Rainfall intensity affects the surface PM wash-off mass and rate of Pinus tabulaefornis (Xu et al. 2019). This species showed the lowest wash-off rate among the six study species, reaching 45% of coarse and fine PM under a 30 mm/h rainfall intensity (Xu et al. 2017). Weerakkody et al. (2018) concluded that a 16 mm/h intensity rainfall washed off surface PM of four evergreen species and that the interspecies variations were probably owing to micromorphologies such as smooth or waxy surfaces. Our results showed significant surface PM wash-off at a 28 mm/h intensity rainfall in two cases: PM₁₀ on the leaves of P. yedoensis and PM_2.5 on M. glyptostroboides. Despite the sufficiently strong rainfall intensity (28 mm/h) to wash off surface PM in our study, we found no significant surface PM washed off in the other cases, such as PM_2.5 on the leaves of P. yedoensis or PM₁₀ on Z. serrata. This might have occurred because the high concentration of atmospheric PM and the position of the leaves were under the crown, blocking contact with the raindrops and increasing the wet deposition of the lower tree leaves, as mentioned by Wang et al. (2015). This means that the PM wash-off rates we estimated in this study may be low, indicating that a study of PM wash-off by rainfall throughout an entire tree crown is needed.

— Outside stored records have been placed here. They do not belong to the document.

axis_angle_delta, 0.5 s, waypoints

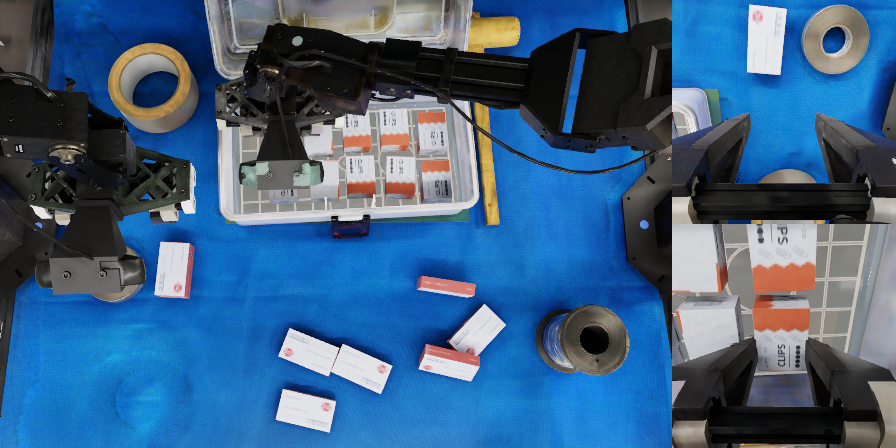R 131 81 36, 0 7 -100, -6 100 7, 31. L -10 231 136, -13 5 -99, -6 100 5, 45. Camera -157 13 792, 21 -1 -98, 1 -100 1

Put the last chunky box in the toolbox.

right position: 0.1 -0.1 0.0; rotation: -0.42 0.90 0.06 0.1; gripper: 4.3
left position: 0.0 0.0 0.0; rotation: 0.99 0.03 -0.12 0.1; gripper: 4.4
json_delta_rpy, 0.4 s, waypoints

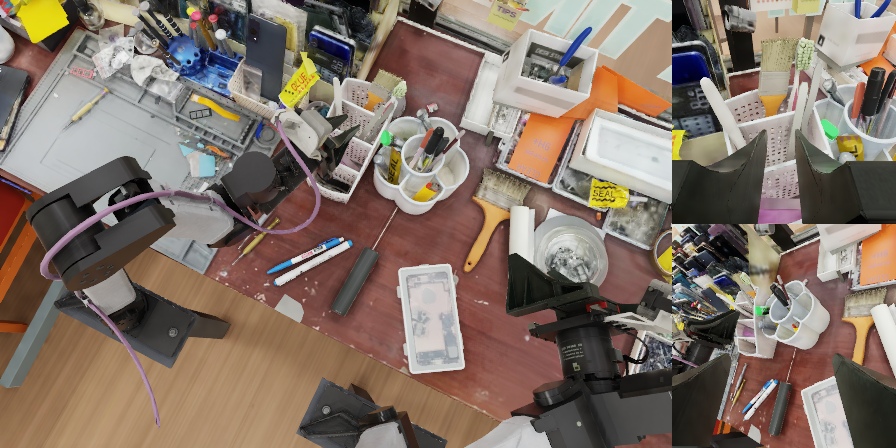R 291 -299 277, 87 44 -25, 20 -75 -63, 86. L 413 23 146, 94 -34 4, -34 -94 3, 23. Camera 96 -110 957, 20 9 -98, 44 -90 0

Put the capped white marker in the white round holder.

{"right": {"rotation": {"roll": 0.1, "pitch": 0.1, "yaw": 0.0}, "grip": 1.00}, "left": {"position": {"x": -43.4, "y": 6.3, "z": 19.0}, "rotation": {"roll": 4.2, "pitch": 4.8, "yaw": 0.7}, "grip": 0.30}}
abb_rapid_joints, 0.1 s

In conclusion, the PM-reducing ability of tree leaves varies among species and over time. Reduced PM from tree leaves owing to rainfall also varied among species and PM diameter in this study. The presence or absence of trichomes on the leaf surface was the only factor that explained the difference in PM adsorption between tree species. The change in the amount of PM adsorbed by S. prunifolia f. simpliciflora over time showed no correlation with that of the other three species. However, we think this was owing to the discrepancy between the microclimate around the shrub species of S. prunifolia f. simpliciflora and the other three tall tree species. To understand why the amount of PM accumulated on the leaves of one species changes during the growing season, we need to study the microclimate near the investigated individual trees and seasonal leaf characteristic changes. Because the period of highest PM adsorption and PM_2.5 adsorption ratio differed for each tree species, the diversity of tree species in urban forests should be high to effectively reduce atmospheric PM concentrations throughout the year.

Disclosure statement

No potential conflict of interest was reported by the author(s).